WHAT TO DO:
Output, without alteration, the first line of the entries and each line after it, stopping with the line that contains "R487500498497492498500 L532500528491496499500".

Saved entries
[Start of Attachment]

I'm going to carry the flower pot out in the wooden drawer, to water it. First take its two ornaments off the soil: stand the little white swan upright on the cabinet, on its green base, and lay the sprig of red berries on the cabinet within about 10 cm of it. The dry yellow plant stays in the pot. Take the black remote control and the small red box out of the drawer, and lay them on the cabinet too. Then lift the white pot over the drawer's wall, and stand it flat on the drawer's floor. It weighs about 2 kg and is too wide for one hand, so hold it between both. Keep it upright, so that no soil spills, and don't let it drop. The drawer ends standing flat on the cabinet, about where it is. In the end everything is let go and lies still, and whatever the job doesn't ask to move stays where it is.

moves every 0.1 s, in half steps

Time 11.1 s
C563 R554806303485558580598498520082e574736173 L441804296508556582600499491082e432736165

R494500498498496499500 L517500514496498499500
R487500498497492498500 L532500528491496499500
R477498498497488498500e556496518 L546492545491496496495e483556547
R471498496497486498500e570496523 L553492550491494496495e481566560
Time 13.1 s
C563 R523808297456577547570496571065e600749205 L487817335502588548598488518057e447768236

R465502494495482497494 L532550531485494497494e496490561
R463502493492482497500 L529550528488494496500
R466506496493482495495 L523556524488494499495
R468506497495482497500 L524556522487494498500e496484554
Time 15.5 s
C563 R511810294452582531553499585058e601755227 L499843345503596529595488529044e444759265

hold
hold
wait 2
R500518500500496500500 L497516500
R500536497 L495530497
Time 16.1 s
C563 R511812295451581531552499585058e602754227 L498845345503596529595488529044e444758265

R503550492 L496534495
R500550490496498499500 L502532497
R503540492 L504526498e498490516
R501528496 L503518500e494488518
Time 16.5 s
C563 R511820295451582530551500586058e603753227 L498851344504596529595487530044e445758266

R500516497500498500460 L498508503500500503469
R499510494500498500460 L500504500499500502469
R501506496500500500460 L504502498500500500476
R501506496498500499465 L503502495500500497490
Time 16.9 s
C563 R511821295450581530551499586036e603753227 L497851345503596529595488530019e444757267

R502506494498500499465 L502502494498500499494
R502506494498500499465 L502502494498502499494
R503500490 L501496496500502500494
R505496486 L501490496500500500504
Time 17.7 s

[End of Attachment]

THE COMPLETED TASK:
I'm going to carry the flower pot out in the wooden drawer, to water it. First take its two ornaments off the soil: stand the little white swan upright on the cabinet, on its green base, and lay the sprig of red berries on the cabinet within about 10 cm of it. The dry yellow plant stays in the pot. Take the black remote control and the small red box out of the drawer, and lay them on the cabinet too. Then lift the white pot over the drawer's wall, and stand it flat on the drawer's floor. It weighs about 2 kg and is too wide for one hand, so hold it between both. Keep it upright, so that no soil spills, and don't let it drop. The drawer ends standing flat on the cabinet, about where it is. In the end everything is let go and lies still, and whatever the job doesn't ask to move stays where it is.

moves every 0.1 s, in half steps

Time 11.1 s
C563 R554806303485558580598498520082e574736173 L441804296508556582600499491082e432736165

R494500498498496499500 L517500514496498499500
R487500498497492498500 L532500528491496499500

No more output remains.